Past surveys by MaltaToday on football sympathies indicate a degree of historical continuity. A survey during the 2014 World Cup showed that Italy was more popular among the university-educated and PN voters, while England remained more popular among Labour voters and over-55s.

But compared to previous surveys from 2006 and 2010, it showed that while support for Italy had grown among 35-55s (8pp) the generation that grew up following Italian TV support for England was rising among those aged 18-34 the generation which grew up with cable and satellite TV and the commercialisation of club football dominated by brand names like Manchester United, the most popular club in Malta according to the same surveys.

Although overall Italy supporters were found to be slightly more numerous than British fans, demographic trends which previously favoured Italy in the perennial ‘old firm’ struggle between the former colonial rulers and our Latin neighbours, may be turning in England’s favour as a new generation largely untouched by Italian TV takes over.

Yet this may well change again due to the influx of Italian migrants in the past few years, who are bound to leave their mark on the Maltese football landscape as they settle here.

Football and politics

The 2014 survey showed that while 47% of Nationalist voters support Italy, 46% of Labour voters support England. While 34% of Labour voters support Italy, 33% of PN voters support England. But while among PN supporters support for England was slightly less than it was in 2006, support for Italy among Labour voters had increased by a remarkable 13 points. This probably reflected the massive shift which took place in the 2013 general election, which saw a massive chunk of Nationalists drifting to Labour.

Sympathy for Italy or for England also runs parallel with the lines of the political duopoly, with a majority of Nationalist voters supporting Italy and the majority of Labour supporters supporting England. This resonates with the origins of the respective parties in the opposing sides of the language divide: the PN’s origins were in irredentism, its own leadership exiled to Uganda during WWII due to fascist sympathies, while Labour was born in the British-run dockyard where knowledge of English was indispensable.

International football itself was heavily politicised with England beating Italy in the gruesome ‘battle of Highbury’ in 1934, billed as the “real World Cup final” because England had not participated in the World Cup tournament that Italy had just won. On that occasion Benito Mussolini had reportedly offered each Italian player an Alfa Romeo if they beat the English, mirroring the Italian dictator’s aspirations to supplant Britain as the master of the Mediterranean.
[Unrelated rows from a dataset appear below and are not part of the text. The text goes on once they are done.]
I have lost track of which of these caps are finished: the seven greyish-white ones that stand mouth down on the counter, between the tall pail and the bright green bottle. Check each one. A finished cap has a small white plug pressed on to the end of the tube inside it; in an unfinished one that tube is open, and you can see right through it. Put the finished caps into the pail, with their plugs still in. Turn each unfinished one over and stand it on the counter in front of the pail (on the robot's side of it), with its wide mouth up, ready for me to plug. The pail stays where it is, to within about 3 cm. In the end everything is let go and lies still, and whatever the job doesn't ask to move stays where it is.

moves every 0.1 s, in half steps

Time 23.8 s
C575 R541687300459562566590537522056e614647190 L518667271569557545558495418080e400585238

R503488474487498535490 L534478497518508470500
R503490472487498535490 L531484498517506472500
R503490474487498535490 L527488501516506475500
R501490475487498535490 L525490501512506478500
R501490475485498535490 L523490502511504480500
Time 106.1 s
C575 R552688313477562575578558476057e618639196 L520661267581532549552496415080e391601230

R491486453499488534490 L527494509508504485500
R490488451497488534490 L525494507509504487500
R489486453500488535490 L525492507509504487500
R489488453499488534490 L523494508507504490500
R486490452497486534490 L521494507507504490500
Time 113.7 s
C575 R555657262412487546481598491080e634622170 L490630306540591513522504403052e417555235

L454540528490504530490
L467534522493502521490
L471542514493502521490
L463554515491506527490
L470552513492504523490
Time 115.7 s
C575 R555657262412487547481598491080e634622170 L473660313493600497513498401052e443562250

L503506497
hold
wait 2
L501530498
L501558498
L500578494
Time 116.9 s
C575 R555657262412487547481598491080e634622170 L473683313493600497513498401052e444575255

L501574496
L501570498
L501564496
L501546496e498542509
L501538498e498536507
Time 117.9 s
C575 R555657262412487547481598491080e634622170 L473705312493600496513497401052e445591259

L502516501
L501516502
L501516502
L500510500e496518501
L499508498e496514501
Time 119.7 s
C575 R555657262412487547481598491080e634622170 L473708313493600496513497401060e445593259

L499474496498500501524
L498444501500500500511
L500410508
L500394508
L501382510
But irredentism was dealt a fatal blow in World War II.

Under Mintoff, Labour became more assertive in confronting British colonial authorities. His nationalism lacked the cultural dimension of pre-WWII politics. Instead, it was utilitarian, so much that in 1956, 77% of referendum voters voted for Malta to be integrated into the UK. Nationalist voters boycotted the plebiscite in opposition to integration, and Mintoff’s anti-colonial belligerence ended up driving the British middle-class to the PN.